Various security vendors warned today about the public availability of exploit code for a previously unknown Windows privilege escalation vulnerability that can be used to bypass UAC.

The vulnerability was disclosed on a programming portal called CodeProject, but the page has since been removed by the site's administrators.

The flaw is located in the Windows kernel-mode device driver (win32k.sys) and allows attackers with limited access to execute code as SYSTEM.

According to BitDefender, the vulnerable API is called RtlQueryRegistryValues and can be exploited by creating a malformed registry key.

An important aspect of this vulnerability is that it allows bypassing the User Access Control (UAC), a security feature designed to prevent the execution of unauthorized code in Windows 7 and Vista.

Despite the initial disclosure page being taken down, proof-of-concept exploit code has already made it's way onto exploit-db.com and is currently available to anyone interested in it.

Giving the nature of the vulnerability, antivirus vendors expect to see it exploited in malware attacks very soon.
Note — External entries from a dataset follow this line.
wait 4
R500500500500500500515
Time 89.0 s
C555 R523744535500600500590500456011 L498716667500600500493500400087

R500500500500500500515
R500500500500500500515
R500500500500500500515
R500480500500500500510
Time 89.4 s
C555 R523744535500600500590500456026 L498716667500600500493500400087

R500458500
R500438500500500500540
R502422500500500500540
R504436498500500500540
Microsoft has yet to comment on the issue.

One malware that made use of similar elevation of privilege (EoP) flaws in Windows is the infamous Stuxnet industrial espionage worm discovered earlier this year.
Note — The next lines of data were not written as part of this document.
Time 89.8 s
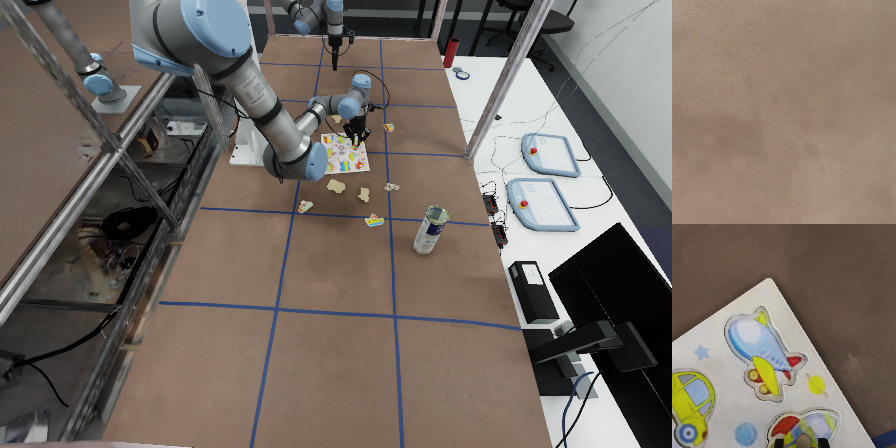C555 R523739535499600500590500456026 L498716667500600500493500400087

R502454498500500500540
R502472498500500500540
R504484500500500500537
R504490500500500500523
In fact, one of the two EoP vulnerabilities leveraged by Stuxnet remains unpatched to this day. Earlier this week we reported that exploit code for it has also been publicly released.

Chester Wisniewski, a senior security advisor at Sophos, notes that one possible mitigation involves setting the user's permissions for the "HKEY_USERS\[ACCOUNT_SID]\EUDC" registry key to Deny Delete and Create Subkey. The SID can be determined by typing "whoami /user" in a command prompt window.

With this new announcement, Microsoft currently has three zero-day vulnerabilities on its hands. In addition to the Stuxnet EoP, a critical Internet Explorer arbitrary code execution flaw is also being exploited in the wild.